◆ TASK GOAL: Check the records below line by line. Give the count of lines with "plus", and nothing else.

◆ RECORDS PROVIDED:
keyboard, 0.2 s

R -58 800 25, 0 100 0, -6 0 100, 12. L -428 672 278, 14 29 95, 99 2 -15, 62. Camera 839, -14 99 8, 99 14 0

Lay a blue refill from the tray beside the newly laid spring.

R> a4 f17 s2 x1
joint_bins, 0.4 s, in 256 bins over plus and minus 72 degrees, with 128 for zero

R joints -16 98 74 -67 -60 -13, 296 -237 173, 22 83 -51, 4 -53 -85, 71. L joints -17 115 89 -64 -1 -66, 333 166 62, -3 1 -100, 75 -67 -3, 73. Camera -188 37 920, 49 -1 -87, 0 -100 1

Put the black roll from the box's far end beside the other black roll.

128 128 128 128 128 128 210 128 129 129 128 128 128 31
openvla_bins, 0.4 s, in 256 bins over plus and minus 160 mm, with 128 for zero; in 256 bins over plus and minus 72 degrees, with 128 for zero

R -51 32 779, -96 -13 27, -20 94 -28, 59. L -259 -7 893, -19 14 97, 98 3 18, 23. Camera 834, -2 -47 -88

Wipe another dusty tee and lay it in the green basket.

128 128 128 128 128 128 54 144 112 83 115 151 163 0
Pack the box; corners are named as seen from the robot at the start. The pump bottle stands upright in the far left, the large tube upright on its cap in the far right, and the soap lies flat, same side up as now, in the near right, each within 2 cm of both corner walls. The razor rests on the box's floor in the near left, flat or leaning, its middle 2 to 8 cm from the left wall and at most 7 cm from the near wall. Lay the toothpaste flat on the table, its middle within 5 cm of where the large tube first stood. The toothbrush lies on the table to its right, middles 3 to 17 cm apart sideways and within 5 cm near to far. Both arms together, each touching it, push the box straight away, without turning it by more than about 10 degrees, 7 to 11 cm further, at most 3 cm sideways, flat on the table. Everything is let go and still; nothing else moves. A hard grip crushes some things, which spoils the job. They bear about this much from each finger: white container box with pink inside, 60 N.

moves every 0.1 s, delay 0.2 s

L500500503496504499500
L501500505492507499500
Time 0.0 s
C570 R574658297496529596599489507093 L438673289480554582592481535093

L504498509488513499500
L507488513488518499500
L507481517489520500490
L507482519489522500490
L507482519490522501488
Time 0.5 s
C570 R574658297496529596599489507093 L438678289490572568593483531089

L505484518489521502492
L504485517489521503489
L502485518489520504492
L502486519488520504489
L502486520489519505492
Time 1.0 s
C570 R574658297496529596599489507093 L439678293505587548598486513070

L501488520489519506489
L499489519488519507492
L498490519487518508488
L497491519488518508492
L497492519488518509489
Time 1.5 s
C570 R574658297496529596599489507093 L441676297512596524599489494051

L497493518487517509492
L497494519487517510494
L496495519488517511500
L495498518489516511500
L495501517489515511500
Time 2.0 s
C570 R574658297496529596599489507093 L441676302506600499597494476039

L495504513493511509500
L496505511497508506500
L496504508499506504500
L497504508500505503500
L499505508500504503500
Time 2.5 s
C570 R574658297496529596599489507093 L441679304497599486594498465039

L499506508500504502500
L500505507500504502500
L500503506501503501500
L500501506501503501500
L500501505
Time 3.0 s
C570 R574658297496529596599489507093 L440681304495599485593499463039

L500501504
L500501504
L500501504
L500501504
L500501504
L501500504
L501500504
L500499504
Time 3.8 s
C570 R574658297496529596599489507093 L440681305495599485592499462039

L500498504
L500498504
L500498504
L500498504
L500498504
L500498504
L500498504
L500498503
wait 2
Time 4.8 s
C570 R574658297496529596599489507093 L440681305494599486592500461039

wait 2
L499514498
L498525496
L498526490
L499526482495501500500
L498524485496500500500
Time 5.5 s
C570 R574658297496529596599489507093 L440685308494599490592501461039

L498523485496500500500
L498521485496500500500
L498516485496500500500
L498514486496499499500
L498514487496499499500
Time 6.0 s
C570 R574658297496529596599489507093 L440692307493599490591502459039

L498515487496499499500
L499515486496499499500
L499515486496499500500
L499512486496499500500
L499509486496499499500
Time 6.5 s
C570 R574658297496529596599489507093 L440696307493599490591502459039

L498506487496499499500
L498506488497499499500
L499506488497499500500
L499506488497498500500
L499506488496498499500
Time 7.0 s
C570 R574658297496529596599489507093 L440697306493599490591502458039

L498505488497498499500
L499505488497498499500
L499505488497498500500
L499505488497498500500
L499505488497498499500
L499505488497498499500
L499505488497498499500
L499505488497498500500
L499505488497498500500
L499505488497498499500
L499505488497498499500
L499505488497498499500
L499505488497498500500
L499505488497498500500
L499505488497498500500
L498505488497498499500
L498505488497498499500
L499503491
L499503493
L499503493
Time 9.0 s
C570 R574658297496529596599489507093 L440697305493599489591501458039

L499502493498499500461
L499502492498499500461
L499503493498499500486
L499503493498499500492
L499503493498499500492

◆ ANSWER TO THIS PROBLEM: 2